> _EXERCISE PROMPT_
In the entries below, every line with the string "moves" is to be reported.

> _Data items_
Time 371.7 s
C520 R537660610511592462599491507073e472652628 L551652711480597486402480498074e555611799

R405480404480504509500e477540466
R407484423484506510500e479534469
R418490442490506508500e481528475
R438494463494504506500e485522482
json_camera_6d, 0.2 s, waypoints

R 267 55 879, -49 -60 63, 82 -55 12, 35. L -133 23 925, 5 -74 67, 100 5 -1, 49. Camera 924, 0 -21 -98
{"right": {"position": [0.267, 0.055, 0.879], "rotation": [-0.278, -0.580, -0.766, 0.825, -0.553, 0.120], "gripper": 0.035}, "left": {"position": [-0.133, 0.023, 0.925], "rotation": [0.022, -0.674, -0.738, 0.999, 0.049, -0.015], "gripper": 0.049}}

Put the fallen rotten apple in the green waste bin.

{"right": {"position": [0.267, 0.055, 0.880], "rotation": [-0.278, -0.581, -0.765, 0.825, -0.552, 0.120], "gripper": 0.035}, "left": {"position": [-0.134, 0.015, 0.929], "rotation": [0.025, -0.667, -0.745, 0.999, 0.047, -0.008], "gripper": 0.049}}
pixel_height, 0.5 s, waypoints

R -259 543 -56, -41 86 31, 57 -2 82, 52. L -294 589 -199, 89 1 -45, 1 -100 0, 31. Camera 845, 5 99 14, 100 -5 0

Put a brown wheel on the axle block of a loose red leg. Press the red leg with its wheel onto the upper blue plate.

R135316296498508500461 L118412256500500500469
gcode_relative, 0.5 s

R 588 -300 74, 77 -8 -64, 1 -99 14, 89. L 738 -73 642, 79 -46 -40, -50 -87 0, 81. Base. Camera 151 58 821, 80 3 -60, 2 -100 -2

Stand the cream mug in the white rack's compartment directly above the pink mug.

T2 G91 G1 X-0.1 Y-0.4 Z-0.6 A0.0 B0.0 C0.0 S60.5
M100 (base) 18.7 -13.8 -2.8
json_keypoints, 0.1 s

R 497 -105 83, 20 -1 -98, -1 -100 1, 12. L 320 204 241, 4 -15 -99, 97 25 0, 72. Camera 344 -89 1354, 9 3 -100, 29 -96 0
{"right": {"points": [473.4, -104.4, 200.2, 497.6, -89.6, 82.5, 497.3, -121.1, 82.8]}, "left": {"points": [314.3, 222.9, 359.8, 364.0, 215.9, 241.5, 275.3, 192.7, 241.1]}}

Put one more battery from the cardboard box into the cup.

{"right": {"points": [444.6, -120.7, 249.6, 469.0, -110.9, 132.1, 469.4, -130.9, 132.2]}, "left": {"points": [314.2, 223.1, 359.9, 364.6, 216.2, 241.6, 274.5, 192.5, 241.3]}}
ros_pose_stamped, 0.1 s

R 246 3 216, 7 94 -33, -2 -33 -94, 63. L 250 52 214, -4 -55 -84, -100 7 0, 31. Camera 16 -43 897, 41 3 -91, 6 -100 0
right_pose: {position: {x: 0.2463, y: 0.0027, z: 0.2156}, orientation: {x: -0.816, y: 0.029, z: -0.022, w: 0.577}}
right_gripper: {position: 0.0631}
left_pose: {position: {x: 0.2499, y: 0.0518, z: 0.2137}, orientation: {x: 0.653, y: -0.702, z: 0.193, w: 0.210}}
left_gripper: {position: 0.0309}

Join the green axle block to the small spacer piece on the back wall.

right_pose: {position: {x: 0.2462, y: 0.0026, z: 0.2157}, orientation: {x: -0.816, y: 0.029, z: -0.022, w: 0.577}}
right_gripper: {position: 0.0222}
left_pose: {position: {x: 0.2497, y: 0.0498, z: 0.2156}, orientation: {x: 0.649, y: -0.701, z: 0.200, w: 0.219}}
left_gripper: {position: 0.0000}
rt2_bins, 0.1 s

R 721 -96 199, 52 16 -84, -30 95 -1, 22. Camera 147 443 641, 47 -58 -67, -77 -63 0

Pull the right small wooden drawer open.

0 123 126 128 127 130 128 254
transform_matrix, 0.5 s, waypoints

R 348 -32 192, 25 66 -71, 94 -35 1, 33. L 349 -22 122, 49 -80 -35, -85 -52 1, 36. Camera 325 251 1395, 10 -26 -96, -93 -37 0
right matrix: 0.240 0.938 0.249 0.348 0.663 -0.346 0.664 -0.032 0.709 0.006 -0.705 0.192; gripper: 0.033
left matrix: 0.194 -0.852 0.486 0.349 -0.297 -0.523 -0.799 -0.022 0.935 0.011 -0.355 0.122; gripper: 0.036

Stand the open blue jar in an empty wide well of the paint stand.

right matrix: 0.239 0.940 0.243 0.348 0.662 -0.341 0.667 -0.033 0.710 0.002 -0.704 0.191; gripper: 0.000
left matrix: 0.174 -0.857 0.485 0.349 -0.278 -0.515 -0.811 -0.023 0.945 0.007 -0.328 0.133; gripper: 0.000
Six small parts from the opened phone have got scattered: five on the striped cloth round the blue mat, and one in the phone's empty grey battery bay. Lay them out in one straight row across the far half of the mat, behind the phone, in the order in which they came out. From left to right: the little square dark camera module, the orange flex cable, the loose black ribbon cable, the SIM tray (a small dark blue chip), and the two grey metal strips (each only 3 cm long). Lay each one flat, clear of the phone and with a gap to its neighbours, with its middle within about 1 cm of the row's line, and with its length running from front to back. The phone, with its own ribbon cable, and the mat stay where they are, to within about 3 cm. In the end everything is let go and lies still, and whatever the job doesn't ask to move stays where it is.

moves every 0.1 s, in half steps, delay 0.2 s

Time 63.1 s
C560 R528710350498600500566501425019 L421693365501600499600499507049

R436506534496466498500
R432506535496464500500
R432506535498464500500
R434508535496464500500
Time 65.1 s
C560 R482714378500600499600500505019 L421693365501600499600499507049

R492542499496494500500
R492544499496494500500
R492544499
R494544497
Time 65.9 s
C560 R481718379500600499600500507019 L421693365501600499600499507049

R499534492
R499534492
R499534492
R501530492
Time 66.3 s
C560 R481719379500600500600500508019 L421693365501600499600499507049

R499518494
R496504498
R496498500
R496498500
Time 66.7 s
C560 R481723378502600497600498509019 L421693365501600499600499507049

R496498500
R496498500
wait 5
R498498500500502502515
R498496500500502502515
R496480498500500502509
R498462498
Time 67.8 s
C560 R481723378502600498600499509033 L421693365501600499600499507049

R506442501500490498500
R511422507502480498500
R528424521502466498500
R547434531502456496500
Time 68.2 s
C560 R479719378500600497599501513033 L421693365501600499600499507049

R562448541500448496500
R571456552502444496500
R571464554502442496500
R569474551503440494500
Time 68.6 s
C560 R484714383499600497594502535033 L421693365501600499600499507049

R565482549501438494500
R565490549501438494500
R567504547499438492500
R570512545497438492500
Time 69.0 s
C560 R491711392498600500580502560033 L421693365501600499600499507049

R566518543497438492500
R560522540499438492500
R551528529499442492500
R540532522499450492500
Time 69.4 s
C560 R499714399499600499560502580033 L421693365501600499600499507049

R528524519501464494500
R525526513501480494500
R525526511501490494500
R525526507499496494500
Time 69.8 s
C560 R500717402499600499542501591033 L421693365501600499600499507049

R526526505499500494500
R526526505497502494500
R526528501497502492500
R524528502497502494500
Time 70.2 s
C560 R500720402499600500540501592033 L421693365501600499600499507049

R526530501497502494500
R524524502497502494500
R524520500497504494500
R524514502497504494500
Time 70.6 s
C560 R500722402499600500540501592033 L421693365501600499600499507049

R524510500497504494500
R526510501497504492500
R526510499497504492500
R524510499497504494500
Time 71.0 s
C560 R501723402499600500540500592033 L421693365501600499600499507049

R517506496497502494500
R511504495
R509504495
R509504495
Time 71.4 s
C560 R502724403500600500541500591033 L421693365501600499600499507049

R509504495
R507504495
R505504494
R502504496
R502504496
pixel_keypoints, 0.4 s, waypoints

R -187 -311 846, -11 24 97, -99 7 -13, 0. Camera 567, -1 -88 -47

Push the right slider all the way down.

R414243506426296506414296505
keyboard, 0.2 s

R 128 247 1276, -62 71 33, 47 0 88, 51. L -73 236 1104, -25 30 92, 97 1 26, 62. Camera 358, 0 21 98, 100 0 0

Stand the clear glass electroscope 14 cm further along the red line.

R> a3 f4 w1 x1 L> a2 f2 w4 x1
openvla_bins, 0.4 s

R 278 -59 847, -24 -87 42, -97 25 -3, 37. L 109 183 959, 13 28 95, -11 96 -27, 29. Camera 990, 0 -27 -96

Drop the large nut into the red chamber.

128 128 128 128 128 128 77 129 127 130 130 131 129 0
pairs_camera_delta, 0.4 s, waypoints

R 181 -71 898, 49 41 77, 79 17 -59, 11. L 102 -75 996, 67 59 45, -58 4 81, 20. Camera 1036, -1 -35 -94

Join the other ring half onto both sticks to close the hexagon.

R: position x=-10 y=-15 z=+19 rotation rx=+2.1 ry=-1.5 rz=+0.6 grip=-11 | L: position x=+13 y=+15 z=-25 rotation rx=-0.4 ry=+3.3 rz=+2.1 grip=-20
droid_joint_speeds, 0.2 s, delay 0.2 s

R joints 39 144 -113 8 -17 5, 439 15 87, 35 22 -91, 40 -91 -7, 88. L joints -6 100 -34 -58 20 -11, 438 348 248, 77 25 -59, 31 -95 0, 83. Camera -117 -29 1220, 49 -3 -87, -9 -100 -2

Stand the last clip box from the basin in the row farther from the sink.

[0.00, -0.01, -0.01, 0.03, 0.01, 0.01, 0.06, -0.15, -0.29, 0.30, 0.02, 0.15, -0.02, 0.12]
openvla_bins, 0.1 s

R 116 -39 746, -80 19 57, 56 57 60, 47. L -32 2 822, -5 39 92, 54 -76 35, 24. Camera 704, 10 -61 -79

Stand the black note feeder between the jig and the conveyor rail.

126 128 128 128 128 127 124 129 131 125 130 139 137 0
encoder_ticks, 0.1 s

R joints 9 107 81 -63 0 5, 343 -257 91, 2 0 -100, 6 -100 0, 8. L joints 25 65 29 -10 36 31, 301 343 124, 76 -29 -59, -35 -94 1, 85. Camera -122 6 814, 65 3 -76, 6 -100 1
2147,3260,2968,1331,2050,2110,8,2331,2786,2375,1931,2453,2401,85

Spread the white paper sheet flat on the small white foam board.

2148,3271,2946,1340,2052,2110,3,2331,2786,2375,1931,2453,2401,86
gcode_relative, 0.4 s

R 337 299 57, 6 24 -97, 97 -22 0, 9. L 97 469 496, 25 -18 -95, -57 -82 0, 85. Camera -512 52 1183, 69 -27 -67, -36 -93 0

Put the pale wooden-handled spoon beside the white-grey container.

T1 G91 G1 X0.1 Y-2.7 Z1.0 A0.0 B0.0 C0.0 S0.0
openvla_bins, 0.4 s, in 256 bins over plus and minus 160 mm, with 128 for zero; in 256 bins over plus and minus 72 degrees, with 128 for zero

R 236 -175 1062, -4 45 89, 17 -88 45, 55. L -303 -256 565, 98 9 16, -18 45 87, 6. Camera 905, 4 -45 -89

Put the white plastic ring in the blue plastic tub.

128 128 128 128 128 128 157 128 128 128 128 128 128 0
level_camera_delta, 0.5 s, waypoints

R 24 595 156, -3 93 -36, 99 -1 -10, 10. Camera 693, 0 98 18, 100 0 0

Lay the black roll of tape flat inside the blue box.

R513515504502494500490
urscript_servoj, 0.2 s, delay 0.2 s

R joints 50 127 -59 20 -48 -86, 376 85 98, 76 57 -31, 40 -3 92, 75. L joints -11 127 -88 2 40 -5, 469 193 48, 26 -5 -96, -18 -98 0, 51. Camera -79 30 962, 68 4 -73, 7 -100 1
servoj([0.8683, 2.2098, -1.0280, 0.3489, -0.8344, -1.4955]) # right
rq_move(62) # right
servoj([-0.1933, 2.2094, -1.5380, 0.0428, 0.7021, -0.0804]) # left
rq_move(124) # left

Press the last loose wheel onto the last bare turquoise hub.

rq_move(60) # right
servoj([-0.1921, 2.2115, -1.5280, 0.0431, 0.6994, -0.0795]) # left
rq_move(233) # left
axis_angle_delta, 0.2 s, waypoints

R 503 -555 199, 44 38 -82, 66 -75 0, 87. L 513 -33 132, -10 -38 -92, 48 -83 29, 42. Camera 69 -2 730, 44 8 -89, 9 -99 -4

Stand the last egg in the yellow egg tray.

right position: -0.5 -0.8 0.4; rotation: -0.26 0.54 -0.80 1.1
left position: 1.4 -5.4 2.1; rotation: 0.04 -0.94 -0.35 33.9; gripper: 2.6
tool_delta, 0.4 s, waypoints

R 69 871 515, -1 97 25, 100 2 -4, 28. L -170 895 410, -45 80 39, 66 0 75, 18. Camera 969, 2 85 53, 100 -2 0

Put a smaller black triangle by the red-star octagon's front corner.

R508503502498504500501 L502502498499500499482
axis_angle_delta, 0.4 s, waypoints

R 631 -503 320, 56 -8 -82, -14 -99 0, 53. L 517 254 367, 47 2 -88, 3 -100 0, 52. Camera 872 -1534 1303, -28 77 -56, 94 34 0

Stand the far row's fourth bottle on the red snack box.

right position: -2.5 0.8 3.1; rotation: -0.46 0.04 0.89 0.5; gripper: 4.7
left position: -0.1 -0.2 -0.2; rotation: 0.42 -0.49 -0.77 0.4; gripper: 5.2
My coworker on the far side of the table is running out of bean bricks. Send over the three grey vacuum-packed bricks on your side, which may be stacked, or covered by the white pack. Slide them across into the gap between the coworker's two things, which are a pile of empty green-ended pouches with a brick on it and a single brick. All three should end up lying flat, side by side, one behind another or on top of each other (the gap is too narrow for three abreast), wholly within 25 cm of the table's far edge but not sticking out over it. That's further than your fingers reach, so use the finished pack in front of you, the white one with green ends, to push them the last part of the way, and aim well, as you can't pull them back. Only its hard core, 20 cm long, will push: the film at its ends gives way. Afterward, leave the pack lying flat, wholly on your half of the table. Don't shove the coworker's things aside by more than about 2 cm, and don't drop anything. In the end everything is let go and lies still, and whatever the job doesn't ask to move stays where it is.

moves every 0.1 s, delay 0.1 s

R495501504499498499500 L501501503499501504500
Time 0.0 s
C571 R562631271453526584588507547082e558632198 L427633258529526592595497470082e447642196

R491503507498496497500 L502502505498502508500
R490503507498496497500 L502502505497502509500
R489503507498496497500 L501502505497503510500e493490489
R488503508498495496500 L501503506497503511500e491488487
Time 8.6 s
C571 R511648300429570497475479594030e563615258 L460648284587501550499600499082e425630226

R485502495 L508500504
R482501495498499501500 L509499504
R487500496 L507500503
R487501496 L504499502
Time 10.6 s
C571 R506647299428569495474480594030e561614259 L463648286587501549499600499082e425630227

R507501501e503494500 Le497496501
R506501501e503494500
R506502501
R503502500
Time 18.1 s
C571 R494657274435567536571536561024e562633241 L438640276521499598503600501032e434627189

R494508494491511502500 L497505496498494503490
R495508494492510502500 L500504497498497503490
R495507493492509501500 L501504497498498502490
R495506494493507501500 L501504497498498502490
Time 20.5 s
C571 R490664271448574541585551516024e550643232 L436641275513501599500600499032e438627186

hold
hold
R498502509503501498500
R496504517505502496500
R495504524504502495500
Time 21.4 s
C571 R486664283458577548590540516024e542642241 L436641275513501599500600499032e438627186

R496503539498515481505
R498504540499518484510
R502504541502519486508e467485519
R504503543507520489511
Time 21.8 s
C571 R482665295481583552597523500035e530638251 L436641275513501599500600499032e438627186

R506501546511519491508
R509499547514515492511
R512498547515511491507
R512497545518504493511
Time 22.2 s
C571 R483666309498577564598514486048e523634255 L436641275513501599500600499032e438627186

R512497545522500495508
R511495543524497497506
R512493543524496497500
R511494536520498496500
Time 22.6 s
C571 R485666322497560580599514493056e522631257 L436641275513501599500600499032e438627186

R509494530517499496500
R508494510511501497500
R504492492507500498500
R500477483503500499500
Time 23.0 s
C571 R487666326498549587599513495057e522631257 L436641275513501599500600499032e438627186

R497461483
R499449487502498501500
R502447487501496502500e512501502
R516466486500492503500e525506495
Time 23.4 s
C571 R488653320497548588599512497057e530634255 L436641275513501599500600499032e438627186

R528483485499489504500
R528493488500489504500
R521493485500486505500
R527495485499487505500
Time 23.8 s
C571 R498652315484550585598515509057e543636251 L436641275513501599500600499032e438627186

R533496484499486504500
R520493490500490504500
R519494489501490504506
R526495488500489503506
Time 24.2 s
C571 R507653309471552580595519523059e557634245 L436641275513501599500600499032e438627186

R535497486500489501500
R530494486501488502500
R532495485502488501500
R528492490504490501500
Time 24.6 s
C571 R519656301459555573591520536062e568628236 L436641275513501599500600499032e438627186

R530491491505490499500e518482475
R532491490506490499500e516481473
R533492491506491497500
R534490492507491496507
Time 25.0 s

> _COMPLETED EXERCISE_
moves every 0.1 s, in half steps, delay 0.2 s
moves every 0.1 s, delay 0.1 s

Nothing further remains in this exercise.